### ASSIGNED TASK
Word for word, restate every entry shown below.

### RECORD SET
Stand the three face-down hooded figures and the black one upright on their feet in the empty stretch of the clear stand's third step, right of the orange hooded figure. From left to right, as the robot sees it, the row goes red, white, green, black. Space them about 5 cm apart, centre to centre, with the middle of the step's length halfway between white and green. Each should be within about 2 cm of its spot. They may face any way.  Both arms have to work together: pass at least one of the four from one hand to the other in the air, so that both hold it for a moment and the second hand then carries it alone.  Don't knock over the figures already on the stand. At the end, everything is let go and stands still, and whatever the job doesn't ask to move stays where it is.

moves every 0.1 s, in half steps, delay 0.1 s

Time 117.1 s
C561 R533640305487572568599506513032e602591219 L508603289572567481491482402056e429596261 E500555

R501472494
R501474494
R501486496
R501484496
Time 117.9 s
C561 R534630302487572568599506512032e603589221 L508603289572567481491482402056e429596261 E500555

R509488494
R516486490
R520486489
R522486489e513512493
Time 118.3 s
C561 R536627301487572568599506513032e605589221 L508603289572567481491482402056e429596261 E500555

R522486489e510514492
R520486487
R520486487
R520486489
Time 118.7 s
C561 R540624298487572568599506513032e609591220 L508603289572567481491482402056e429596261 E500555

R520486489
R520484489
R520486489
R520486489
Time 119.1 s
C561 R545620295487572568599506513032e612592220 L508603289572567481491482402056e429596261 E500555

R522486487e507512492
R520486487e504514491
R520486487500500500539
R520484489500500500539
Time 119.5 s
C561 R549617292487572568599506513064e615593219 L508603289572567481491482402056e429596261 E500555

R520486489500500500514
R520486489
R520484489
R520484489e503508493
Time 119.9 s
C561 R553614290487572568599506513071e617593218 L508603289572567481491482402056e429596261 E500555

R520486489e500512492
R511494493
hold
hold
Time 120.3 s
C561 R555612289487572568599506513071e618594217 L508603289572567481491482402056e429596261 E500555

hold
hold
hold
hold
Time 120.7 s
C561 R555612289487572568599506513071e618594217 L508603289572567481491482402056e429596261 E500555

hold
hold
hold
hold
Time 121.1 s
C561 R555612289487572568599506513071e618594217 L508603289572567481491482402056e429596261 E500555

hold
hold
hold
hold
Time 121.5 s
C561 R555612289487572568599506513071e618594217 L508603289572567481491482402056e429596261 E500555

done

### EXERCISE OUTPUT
Stand the three face-down hooded figures and the black one upright on their feet in the empty stretch of the clear stand's third step, right of the orange hooded figure. From left to right, as the robot sees it, the row goes red, white, green, black. Space them about 5 cm apart, centre to centre, with the middle of the step's length halfway between white and green. Each should be within about 2 cm of its spot. They may face any way.  Both arms have to work together: pass at least one of the four from one hand to the other in the air, so that both hold it for a moment and the second hand then carries it alone.  Don't knock over the figures already on the stand. At the end, everything is let go and stands still, and whatever the job doesn't ask to move stays where it is.

moves every 0.1 s, in half steps, delay 0.1 s

Time 117.1 s
C561 R533640305487572568599506513032e602591219 L508603289572567481491482402056e429596261 E500555

R501472494
R501474494
R501486496
R501484496
Time 117.9 s
C561 R534630302487572568599506512032e603589221 L508603289572567481491482402056e429596261 E500555

R509488494
R516486490
R520486489
R522486489e513512493
Time 118.3 s
C561 R536627301487572568599506513032e605589221 L508603289572567481491482402056e429596261 E500555

R522486489e510514492
R520486487
R520486487
R520486489
Time 118.7 s
C561 R540624298487572568599506513032e609591220 L508603289572567481491482402056e429596261 E500555

R520486489
R520484489
R520486489
R520486489
Time 119.1 s
C561 R545620295487572568599506513032e612592220 L508603289572567481491482402056e429596261 E500555

R522486487e507512492
R520486487e504514491
R520486487500500500539
R520484489500500500539
Time 119.5 s
C561 R549617292487572568599506513064e615593219 L508603289572567481491482402056e429596261 E500555

R520486489500500500514
R520486489
R520484489
R520484489e503508493
Time 119.9 s
C561 R553614290487572568599506513071e617593218 L508603289572567481491482402056e429596261 E500555

R520486489e500512492
R511494493
hold
hold
Time 120.3 s
C561 R555612289487572568599506513071e618594217 L508603289572567481491482402056e429596261 E500555

hold
hold
hold
hold
Time 120.7 s
C561 R555612289487572568599506513071e618594217 L508603289572567481491482402056e429596261 E500555

hold
hold
hold
hold
Time 121.1 s
C561 R555612289487572568599506513071e618594217 L508603289572567481491482402056e429596261 E500555

hold
hold
hold
hold
Time 121.5 s
C561 R555612289487572568599506513071e618594217 L508603289572567481491482402056e429596261 E500555

done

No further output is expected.